Flowering plants (angiosperms) are the dominant life form on land. They drive terrestrial ecosystems by using photosynthesis to produce most of our oxygen and complex nutrients. We depend on them, directly or indirectly, for almost all of our food, in addition to pharmaceuticals, textiles, timber, biofuel and the sheer aesthetic pleasure of flowers and other garden plants (1). Most plant biology research is directed at a few very successful “model plant” systems (especially the “thale cress”, Arabidopsis thaliana (2) a model for the dicots; and recently the “false brome” Brachypodium distachyon (3) a model for the monocots) that present very small genomes and are simple to cultivate and handle in molecular research, in addition to crop plants with major economical importance in Europe and elsewhere. Substantial recent effort has focused on developing and applying genomic tools for these species .

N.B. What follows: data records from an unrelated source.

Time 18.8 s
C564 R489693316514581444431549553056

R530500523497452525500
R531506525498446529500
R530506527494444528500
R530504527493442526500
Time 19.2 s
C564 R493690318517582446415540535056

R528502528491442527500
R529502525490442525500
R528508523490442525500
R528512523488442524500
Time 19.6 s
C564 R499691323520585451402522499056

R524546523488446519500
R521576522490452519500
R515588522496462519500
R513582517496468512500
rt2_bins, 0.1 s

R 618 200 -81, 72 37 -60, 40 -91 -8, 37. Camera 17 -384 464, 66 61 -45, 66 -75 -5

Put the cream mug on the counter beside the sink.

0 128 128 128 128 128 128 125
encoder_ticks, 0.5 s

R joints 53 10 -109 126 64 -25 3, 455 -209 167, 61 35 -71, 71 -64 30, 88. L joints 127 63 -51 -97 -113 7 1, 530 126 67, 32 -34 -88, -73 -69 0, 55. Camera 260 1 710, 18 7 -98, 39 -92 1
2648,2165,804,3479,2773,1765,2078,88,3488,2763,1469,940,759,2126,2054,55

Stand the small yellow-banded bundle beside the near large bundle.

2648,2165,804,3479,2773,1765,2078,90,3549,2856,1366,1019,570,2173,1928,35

A major difficulty in interpreting vast genomic data sets from single species is that plant genomes are known to be fluid over relatively short evolutionary time spans, due to substantial genomic turnover through gene duplication, diversification and extinction. This is true for most of the major gene families governing organism biology (4). Turnover includes tandem gene duplication events on individual chromosomes and occasional genome duplication events (5-7). Since all plant genes ultimately derive from duplication and subsequent diversification processes (8,9), understanding deep evolutionary history (phylogeny) is important for predicting the function of genes in multigene families (ie most genes). Most plants that are useful to humanity belong to one of two flowering plant angiosperm groups, the monocots and eudicots. We now know that these two major groups diverged from each other close to the origin of the flowering plants (10).
As such, it would be invaluable to develop genomic tools for a model plant lineage that pre-dated this major evolutionary split. This would be broadly useful for plant biology research, as it would allow us to pinpoint which gene families predate vs. postdate the origin of most the world’s major crop plants and to reveal recent vs. ancient genes, permitting inference of gene orthologs, gene copies that are inherited in different plants through speciation events, vs. paralogs, gene copies derived from gene or genome duplication events, which may often gain new functionality (11,12).